Firestorm is a Remote Shuffle Service, and provides the capability for Apache Spark and Apache Hadoop MapReduce applications to store shuffle data on remote servers

Other

252 stars 72 forks source link

Support shuffle data replica? #181

Closed zuston closed 2 years ago

zuston commented 2 years ago

Thanks for your great work on it.

I have a question that I dont see any info about data replica support in README or other doc. But i see the config in codebase.

So the data replica is stable feature in firestorm?

zuston commented 2 years ago

And what's the difference of the config of data-replica and data-replica-writer ?

frankliee commented 2 years ago

These configs are come from quorum protocol. rss.data.replica is default replica number of partition. rss.data.replica.write is the minimum replica that writer should write metadata and data successfully. rss.data.replica.read is the minimum replica that reader should read metadata successfully (data can read from only one replica). The recommended values are (1,1,1) and (3,2,2), This feature has been developed completely, but production environment only applies (1,1,1) to reduce rpc/memory cost.
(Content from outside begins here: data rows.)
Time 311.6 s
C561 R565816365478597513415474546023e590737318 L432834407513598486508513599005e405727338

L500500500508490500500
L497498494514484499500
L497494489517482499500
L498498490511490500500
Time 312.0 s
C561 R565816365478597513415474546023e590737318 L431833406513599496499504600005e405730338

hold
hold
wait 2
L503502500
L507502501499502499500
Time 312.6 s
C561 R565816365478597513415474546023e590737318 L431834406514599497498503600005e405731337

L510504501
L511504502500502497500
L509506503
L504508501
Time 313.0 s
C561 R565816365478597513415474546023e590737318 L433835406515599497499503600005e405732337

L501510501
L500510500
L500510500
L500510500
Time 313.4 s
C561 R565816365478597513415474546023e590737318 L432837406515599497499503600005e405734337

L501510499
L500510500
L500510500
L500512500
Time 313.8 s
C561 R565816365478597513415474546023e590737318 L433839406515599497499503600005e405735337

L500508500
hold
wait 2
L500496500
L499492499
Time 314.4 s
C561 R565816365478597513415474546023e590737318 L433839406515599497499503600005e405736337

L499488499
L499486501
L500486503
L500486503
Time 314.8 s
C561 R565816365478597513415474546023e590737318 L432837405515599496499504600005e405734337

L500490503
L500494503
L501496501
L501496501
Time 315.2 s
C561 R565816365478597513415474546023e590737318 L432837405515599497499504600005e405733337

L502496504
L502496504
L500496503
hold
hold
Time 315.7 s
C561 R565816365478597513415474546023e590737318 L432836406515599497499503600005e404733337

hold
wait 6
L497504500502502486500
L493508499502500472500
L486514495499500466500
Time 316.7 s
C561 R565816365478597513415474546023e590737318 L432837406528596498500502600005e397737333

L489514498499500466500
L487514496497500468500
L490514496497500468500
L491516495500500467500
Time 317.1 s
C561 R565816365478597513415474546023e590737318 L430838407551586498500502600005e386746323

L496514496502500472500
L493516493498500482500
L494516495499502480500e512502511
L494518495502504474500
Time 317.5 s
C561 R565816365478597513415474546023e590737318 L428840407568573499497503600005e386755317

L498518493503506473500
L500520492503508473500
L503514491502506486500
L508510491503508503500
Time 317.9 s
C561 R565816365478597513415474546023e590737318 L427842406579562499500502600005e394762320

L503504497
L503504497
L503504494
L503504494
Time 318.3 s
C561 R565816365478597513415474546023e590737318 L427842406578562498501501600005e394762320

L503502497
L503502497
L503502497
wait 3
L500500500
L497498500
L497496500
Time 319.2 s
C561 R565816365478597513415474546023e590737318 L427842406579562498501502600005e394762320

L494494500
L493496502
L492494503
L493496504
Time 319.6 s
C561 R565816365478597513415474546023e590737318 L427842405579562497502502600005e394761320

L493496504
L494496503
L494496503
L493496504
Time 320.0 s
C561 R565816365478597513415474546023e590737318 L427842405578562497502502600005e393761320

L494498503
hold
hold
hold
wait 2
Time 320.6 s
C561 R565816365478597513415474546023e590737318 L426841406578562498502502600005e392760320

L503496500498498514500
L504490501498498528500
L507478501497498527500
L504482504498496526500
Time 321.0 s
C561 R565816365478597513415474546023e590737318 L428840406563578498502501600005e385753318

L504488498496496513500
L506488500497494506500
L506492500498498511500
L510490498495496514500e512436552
zuston commented 2 years ago

Thanks for your explanation @frankliee.

So the data replica will be supported through client pushing instead of shuffle server.

frankliee commented 2 years ago

Thanks for your explanation @frankliee.

So the data replica will be supported through client pushing instead of shuffle server.

Yes, its client-side feature.

zuston commented 2 years ago

Thanks again. @frankliee

Close it.